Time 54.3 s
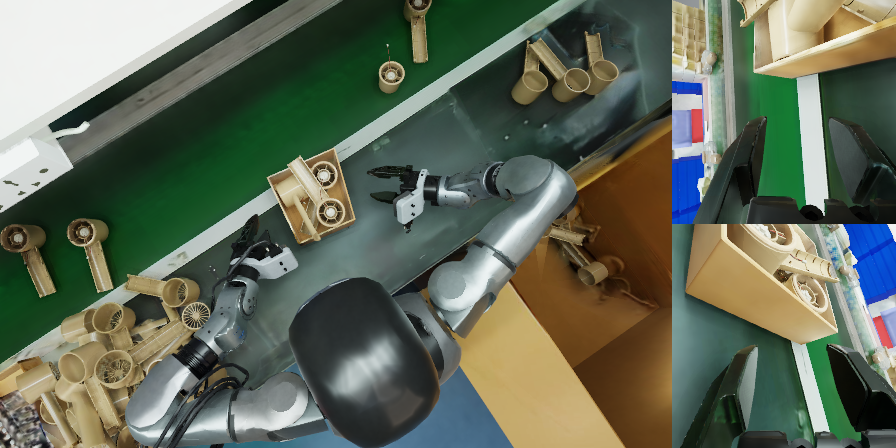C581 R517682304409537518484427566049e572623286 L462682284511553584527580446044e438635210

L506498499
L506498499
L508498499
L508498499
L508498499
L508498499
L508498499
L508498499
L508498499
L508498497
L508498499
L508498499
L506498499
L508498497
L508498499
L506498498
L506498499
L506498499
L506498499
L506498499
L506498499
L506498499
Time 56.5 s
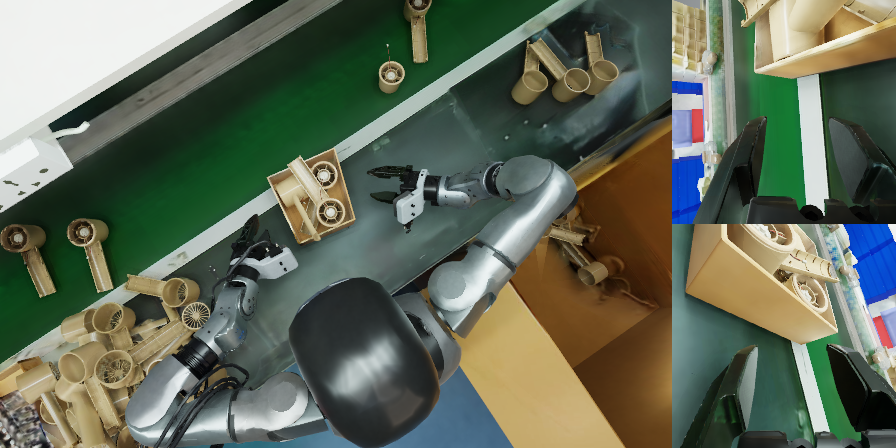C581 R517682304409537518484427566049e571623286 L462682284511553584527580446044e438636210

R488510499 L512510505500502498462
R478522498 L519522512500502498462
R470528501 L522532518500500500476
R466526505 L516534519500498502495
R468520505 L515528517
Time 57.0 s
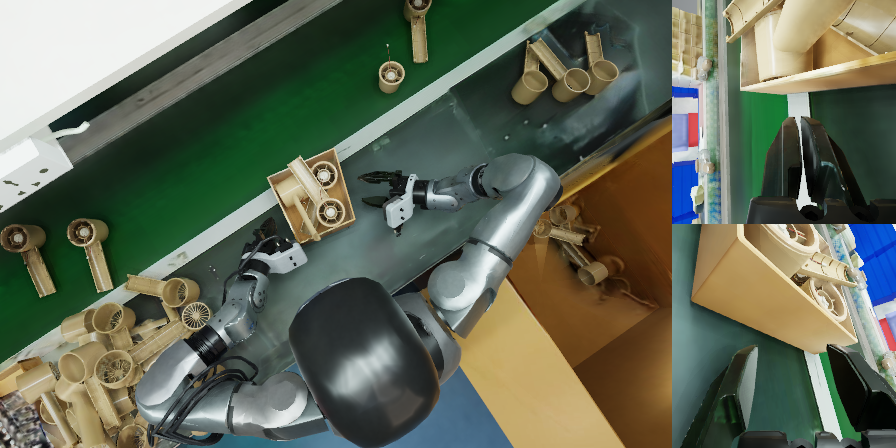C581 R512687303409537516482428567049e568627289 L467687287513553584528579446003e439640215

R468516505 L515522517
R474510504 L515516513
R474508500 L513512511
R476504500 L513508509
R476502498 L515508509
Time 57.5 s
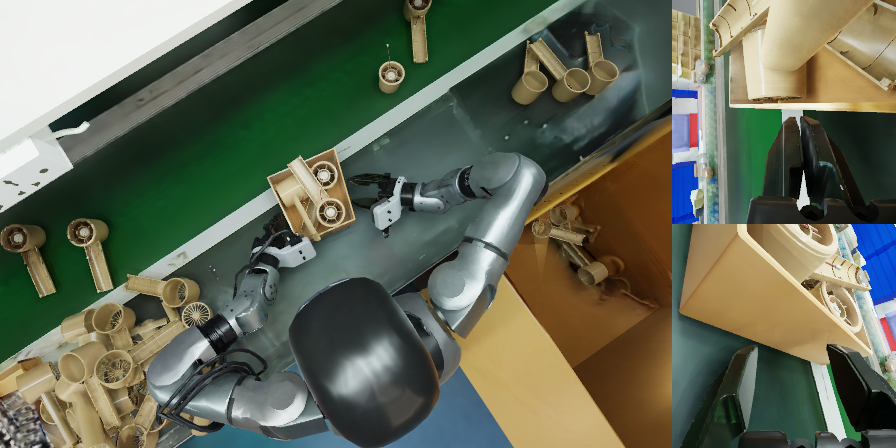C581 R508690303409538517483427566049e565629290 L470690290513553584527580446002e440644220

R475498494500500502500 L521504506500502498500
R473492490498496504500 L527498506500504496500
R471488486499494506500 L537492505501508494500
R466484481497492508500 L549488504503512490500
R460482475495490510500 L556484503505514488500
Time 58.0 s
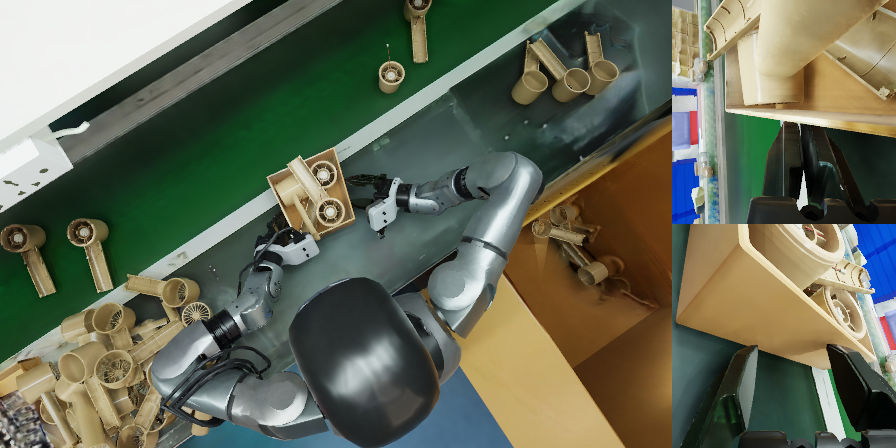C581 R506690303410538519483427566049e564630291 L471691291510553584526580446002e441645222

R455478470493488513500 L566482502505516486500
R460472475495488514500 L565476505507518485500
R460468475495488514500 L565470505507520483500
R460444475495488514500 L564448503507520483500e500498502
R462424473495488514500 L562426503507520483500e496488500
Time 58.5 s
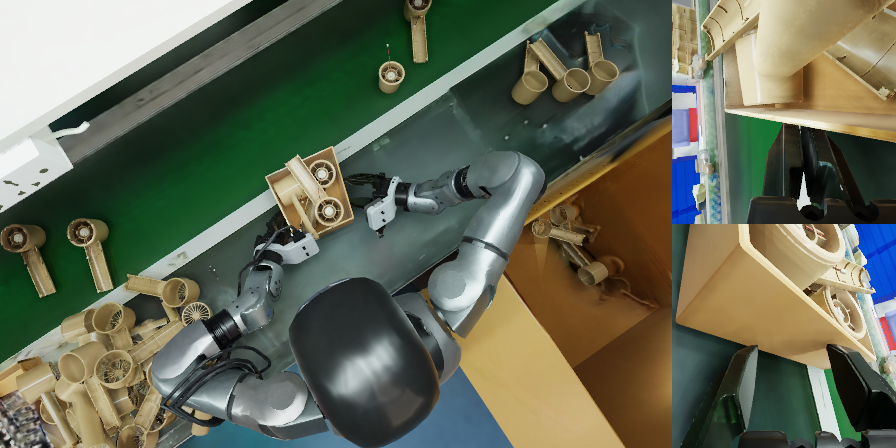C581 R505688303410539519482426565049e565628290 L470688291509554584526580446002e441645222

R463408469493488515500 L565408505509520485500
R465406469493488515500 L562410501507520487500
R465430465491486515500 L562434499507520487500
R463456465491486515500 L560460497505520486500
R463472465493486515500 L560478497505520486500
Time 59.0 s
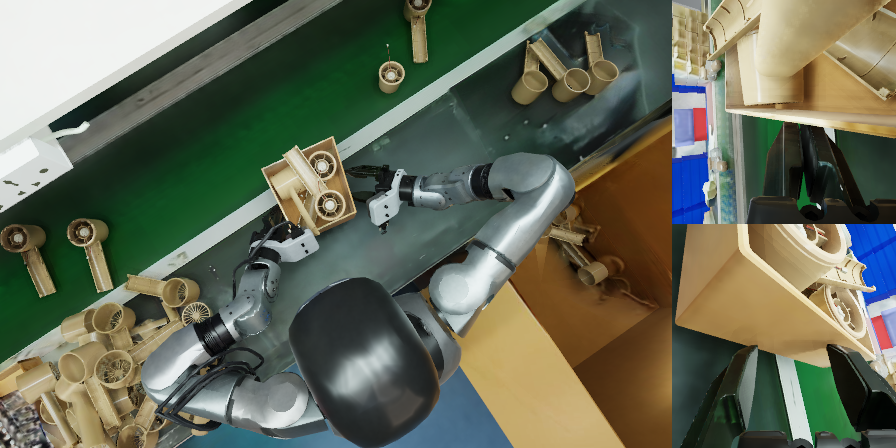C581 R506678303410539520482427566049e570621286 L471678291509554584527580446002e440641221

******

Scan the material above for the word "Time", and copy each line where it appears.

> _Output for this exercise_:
Time 54.3 s
Time 56.5 s
Time 57.0 s
Time 57.5 s
Time 58.0 s
Time 58.5 s
Time 59.0 s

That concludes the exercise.